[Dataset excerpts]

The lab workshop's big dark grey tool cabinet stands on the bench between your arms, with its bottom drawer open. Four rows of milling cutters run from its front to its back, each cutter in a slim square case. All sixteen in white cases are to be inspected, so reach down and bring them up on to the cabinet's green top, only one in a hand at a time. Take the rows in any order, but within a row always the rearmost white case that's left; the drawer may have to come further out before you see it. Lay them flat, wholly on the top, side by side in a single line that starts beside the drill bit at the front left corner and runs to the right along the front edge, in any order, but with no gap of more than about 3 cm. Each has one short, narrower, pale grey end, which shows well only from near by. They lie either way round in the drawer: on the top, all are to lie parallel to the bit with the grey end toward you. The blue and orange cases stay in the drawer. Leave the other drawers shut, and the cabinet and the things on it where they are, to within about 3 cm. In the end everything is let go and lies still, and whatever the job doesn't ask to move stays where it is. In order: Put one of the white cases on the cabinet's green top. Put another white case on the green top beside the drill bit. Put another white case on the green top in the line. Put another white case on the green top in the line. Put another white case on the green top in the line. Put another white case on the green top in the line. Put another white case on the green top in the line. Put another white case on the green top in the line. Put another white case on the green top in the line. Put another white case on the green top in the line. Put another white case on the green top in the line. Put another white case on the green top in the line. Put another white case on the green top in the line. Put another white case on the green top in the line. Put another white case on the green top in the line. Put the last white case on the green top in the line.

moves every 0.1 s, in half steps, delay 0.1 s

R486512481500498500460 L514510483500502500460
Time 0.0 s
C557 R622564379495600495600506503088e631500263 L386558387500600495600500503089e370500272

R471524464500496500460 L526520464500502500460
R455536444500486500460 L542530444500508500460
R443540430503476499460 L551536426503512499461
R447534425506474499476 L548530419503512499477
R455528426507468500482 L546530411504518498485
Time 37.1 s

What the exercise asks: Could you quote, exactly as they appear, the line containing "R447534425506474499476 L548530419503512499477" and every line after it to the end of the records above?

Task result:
R447534425506474499476 L548530419503512499477
R455528426507468500482 L546530411504518498485
Time 37.1 s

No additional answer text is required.